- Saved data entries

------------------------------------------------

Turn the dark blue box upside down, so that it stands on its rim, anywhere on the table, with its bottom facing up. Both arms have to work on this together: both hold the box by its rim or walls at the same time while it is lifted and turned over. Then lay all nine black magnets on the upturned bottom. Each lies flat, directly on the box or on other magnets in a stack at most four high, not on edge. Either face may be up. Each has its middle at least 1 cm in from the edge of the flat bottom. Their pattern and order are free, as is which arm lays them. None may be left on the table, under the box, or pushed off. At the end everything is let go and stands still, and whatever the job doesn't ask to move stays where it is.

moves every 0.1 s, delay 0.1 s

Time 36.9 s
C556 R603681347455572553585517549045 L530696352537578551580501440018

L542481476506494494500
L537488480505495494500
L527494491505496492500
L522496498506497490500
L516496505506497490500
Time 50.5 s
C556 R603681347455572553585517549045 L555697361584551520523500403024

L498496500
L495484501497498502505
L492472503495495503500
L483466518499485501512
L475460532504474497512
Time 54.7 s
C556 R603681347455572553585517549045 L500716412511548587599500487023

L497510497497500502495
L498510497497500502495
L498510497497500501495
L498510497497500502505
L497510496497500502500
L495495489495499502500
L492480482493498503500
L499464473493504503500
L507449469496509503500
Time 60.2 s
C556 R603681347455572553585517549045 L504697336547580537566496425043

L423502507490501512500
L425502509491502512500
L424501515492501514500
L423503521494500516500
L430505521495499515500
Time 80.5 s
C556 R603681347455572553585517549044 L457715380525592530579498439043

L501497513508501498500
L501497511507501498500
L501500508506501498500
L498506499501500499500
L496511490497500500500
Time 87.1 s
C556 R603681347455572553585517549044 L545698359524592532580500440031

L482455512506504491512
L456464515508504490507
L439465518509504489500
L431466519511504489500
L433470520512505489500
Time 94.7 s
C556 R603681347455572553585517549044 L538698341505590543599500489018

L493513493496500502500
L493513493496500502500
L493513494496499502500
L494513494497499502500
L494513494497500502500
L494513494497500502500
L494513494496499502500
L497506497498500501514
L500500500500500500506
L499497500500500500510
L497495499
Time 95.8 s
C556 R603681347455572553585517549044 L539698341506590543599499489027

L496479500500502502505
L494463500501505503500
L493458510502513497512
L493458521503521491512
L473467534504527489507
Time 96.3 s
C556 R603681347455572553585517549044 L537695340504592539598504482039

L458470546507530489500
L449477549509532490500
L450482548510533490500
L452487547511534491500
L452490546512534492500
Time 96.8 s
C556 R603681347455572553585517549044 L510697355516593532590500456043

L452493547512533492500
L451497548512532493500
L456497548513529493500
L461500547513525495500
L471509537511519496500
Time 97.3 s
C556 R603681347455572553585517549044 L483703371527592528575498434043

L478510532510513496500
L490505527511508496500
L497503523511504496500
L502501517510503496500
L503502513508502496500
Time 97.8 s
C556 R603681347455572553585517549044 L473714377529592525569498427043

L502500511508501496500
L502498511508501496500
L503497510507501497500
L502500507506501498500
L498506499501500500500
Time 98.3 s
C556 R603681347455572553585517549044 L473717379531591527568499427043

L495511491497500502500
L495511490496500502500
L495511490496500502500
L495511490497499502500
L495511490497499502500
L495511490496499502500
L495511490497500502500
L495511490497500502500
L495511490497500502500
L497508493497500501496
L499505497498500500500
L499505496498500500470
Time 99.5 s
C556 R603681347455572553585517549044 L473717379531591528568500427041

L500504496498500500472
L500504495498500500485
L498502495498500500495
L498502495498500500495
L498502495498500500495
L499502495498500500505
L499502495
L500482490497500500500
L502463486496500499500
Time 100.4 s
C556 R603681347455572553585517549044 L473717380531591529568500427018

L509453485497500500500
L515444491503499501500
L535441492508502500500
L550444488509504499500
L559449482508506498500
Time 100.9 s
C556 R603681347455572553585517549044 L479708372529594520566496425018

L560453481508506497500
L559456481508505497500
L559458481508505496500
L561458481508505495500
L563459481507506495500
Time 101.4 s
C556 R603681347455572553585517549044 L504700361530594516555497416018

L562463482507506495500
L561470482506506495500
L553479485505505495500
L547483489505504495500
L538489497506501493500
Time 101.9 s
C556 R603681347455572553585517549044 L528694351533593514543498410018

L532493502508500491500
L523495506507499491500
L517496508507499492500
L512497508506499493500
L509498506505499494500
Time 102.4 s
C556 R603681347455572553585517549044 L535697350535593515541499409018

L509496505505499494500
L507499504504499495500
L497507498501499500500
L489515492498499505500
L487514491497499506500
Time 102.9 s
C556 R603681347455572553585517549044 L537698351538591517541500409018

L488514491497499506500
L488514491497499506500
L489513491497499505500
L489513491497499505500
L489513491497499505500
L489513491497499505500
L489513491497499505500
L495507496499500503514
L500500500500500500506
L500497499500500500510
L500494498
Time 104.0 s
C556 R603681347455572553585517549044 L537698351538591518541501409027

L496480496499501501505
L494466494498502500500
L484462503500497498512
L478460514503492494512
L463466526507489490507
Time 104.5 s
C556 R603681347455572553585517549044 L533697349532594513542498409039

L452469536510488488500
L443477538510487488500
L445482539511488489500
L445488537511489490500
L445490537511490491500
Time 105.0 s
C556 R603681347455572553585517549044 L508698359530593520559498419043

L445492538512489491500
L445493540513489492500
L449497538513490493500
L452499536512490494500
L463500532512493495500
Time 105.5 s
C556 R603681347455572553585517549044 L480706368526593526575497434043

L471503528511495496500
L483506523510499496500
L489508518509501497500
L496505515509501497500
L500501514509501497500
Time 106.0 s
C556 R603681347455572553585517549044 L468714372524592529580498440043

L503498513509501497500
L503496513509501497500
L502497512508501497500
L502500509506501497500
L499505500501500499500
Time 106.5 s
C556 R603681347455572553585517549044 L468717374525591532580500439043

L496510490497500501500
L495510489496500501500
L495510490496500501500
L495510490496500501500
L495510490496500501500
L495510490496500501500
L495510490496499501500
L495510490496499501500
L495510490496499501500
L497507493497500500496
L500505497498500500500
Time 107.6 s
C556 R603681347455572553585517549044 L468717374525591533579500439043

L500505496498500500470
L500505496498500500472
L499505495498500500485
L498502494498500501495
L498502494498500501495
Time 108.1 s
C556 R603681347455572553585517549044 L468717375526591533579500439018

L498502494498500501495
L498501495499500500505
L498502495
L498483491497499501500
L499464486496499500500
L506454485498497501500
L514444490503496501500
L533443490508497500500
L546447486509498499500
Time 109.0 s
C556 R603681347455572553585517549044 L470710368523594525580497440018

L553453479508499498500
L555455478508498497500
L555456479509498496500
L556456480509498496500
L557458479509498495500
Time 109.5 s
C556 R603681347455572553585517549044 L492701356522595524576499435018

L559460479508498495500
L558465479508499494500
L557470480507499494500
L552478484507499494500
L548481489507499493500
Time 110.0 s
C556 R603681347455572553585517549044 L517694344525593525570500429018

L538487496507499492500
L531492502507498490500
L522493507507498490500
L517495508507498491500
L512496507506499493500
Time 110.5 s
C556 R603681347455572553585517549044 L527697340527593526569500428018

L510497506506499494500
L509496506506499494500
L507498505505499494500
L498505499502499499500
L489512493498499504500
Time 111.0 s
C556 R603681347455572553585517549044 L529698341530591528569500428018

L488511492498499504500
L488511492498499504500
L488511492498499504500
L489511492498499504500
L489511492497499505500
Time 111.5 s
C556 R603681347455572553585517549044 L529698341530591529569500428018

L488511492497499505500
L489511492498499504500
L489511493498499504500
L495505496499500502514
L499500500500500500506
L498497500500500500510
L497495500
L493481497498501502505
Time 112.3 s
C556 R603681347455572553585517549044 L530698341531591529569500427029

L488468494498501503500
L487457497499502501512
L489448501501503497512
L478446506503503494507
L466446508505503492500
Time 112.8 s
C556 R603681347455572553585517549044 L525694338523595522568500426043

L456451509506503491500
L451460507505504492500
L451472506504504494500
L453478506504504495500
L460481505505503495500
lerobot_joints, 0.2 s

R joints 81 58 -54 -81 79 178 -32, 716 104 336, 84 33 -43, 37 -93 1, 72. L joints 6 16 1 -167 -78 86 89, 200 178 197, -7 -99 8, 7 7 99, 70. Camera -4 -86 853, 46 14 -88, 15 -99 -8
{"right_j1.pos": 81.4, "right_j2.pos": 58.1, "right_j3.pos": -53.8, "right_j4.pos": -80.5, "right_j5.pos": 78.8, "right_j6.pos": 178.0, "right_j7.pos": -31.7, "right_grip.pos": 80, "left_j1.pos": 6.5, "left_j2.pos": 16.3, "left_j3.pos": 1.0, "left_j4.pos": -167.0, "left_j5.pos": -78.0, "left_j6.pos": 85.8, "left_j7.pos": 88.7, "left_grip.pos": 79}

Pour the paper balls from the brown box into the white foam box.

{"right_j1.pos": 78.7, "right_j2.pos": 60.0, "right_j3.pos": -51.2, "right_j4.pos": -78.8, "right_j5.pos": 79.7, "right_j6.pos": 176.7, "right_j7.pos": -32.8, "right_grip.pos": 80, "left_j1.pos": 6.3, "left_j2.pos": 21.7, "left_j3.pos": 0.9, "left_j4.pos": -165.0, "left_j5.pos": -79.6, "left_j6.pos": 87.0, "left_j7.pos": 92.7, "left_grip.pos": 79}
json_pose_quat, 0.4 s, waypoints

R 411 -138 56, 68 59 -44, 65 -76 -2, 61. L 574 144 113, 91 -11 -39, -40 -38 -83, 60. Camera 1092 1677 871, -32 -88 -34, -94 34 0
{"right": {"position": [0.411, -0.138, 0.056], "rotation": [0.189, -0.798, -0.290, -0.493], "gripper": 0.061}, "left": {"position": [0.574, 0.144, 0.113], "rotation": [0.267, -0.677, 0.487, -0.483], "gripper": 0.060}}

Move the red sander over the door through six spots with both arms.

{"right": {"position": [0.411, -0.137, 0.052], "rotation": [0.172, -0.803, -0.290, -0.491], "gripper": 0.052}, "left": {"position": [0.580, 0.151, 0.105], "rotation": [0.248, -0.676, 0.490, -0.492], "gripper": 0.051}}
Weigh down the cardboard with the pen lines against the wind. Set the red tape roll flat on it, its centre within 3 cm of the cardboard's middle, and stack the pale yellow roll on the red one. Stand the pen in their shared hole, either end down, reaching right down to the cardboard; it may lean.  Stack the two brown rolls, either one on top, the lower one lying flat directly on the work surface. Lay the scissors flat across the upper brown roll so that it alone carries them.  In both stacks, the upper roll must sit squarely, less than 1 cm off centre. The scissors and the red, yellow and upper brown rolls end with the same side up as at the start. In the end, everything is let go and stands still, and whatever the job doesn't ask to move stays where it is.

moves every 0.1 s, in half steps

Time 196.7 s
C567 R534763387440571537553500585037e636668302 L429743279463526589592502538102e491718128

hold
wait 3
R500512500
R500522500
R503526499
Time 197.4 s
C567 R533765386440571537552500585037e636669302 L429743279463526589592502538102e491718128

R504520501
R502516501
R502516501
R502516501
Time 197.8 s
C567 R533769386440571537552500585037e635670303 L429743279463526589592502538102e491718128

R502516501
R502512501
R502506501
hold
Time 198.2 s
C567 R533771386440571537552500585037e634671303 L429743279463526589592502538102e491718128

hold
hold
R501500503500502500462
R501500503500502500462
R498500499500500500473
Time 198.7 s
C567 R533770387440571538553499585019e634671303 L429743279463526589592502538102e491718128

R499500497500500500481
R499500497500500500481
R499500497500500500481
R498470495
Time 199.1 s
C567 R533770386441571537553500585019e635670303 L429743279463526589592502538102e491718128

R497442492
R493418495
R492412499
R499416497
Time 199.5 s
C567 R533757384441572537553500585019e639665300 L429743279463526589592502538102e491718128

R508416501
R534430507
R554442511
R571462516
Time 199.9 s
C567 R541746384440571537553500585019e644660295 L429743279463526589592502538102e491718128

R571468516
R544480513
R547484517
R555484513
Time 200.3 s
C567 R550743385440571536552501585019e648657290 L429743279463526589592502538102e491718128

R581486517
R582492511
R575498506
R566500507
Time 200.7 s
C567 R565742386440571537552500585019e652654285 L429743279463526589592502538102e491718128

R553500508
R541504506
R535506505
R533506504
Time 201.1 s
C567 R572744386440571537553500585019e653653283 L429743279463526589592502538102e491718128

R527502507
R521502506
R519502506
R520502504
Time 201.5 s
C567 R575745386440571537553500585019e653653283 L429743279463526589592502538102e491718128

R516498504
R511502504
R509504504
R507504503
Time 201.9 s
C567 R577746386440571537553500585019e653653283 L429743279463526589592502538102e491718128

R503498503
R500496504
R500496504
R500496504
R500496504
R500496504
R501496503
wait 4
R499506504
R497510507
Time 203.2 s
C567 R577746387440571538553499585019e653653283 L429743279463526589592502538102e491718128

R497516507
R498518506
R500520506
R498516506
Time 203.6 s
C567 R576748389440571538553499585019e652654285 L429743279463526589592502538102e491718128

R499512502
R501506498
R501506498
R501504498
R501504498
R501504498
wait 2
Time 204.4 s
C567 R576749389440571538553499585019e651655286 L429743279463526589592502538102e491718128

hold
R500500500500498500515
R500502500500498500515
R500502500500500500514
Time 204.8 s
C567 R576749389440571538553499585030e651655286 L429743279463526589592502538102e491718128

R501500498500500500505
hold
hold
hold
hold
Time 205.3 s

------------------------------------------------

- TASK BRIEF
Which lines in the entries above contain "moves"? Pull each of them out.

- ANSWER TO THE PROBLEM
moves every 0.1 s, delay 0.1 s
moves every 0.1 s, in half steps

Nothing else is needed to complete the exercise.